Friday, December 4, 2015, 3:005:00 pm, AAB 2210
Conversants:Maria Cotera (American Culture / Women’s Studies), Julia Hell (German Studies), Ana María León (History of Art/ Romance Languages and Literature), Keith Mitnick (Taubman College)
Curators: Maja Babic, Seçil Binboğa, Seda Kayim, Jieqiong Wang Moderator:Joss Kiely
Architectural history—as the history of an intrinsically political practice—is prevalently established in and by institutions. Although it is problematic to limit the practice of history-writing to the confines of any single official discourse, the multiplicity of conflicting architectural narratives today, and the diversity of the methodologies we use in writing history and theory, still seem to ignore ‘unsanctioned’ historical narratives –namely, those of different collectives.
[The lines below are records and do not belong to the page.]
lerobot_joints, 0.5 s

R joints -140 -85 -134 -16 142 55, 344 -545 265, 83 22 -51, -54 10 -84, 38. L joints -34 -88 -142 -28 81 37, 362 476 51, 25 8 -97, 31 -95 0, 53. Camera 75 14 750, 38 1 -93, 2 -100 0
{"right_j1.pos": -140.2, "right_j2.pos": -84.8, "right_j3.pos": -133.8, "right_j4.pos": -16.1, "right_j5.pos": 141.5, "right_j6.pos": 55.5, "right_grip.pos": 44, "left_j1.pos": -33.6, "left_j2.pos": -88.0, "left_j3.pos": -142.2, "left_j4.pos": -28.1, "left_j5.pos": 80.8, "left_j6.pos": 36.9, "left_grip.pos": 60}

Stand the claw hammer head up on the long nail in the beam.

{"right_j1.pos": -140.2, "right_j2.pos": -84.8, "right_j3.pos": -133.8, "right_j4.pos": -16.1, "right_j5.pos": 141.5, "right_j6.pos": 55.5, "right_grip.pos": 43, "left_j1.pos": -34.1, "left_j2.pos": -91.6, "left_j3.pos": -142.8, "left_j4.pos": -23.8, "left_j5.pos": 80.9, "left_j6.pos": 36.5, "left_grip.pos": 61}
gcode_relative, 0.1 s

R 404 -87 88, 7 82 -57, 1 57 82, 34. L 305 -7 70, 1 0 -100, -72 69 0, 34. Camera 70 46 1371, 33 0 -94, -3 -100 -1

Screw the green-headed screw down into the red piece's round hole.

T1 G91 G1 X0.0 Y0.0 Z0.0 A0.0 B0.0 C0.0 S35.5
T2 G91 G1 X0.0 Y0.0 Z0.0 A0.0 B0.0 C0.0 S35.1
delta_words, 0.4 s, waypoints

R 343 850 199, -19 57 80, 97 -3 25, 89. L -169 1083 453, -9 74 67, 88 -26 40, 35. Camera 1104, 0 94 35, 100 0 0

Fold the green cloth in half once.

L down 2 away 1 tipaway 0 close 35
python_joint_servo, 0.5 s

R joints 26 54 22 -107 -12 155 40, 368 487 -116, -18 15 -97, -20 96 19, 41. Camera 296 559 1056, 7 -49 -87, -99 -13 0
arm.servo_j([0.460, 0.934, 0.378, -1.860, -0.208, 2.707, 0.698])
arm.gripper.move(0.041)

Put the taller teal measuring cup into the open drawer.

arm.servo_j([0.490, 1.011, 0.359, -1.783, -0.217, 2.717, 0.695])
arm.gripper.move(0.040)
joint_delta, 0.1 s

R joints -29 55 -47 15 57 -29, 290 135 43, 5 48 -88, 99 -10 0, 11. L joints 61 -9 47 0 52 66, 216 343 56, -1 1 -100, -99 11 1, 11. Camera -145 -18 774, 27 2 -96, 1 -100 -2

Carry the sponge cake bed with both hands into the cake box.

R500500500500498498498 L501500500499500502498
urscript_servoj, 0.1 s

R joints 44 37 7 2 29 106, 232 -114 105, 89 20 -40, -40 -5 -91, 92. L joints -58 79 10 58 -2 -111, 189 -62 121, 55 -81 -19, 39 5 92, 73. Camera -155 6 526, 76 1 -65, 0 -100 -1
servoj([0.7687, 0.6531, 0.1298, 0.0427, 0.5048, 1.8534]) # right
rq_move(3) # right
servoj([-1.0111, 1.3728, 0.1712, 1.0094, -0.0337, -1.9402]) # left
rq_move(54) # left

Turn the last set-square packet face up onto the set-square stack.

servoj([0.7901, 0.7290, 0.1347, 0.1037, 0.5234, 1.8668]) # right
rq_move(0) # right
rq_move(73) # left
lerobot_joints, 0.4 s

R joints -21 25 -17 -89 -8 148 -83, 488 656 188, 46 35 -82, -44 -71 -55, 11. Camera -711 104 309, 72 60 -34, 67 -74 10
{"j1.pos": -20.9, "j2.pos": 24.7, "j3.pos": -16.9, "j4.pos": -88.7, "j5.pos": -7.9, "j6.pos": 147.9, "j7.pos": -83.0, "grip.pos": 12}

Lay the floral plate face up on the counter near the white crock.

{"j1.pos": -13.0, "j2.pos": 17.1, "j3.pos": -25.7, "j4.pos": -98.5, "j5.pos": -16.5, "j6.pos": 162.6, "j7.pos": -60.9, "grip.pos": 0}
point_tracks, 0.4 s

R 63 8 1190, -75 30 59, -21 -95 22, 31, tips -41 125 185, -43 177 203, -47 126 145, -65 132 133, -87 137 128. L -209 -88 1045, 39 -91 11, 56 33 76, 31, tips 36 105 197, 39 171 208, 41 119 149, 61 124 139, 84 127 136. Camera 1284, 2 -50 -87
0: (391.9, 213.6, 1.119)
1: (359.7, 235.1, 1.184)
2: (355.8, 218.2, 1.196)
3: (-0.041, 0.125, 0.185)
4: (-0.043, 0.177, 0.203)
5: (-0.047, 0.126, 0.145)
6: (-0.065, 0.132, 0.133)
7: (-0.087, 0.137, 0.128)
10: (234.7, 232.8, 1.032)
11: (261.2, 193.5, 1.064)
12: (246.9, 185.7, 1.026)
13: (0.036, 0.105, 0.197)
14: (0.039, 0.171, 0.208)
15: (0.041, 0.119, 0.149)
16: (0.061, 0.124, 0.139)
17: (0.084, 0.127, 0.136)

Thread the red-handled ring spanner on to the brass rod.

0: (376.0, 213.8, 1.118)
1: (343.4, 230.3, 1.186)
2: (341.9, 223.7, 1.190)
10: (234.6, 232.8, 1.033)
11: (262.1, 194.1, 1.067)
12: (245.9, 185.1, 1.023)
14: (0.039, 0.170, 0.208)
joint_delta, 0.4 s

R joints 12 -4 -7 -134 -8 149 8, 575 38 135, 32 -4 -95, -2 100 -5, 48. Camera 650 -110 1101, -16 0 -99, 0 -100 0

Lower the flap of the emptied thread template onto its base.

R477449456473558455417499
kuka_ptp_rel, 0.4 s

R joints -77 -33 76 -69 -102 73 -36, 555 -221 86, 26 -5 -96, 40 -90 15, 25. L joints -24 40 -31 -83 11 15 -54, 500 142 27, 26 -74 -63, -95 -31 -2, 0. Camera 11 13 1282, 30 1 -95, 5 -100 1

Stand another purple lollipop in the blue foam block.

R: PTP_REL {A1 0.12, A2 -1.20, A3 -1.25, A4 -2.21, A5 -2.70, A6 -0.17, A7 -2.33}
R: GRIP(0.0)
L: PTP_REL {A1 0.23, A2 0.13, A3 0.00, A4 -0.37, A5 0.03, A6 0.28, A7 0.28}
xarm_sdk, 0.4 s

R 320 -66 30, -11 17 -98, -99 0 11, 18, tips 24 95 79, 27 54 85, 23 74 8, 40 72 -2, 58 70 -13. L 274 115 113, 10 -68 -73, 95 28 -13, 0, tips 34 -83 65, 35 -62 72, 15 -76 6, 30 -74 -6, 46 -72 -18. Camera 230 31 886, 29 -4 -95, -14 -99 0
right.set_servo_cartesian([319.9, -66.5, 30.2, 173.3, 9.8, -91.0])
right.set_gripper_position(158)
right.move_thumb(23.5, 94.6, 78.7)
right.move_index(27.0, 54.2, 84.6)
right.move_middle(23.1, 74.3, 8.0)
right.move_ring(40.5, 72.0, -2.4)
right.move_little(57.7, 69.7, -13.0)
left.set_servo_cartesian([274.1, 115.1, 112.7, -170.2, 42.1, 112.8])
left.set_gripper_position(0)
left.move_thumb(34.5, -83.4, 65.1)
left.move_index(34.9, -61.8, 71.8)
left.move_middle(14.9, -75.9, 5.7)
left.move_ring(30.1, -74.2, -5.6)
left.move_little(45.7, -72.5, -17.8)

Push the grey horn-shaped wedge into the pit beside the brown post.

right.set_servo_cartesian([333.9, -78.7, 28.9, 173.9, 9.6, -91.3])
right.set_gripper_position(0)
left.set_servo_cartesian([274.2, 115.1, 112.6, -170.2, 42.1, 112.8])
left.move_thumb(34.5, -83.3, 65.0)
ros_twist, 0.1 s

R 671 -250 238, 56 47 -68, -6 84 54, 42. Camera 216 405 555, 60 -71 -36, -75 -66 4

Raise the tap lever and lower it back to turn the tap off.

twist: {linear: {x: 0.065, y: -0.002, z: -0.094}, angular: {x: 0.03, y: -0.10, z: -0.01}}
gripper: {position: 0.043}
We are seeking to understand how the history of architecture might be written collectively, or whether it has ever been written in such a manner. Yet, in order to pursue this exploration, we first need to question what ‘collective history’ is and how it ‘works’: Is it possible to write history of any sort in this way? Who are the actors, agents and subjects of collective history? What would be the methodologies of such a historiography? What role do objects of collective memory play in the production of collective history? Given that Walter Benjamin has conceived of architecture as being “always… consumed by a collective in a state of distraction,” we seek to understand how collective memory might be engaged with the collective writing of urban and architectural history itself.
This Conversation will take place with scholars who study collective historiography and memory in diverse ways. In a two-hour conversation, we hope to explore the relationship between architecture and collective memory in relation to the historian’s work—looking at how collective memory shapes the perception and production of architecture and of its recorded history.
QUESTIONS FOR PARTICIPANTS:
- How do you understand the notion of “collective history” within the framework of your own work?
- To what extent is the history of any collective related to the built environment? Can we discuss collective history without recourse to its spatial frame?
- What is the relationship between place and representation within the concept of collective history? How does the notion of a collective shift between these two frameworks in any project of writing or scholarship?
- What is the nature and role of WRITING in your understanding of collective history? How do we “write” collectively in the context of the built environment, and how does such a metaphorical notion of writing relate to the politics of any collective or group?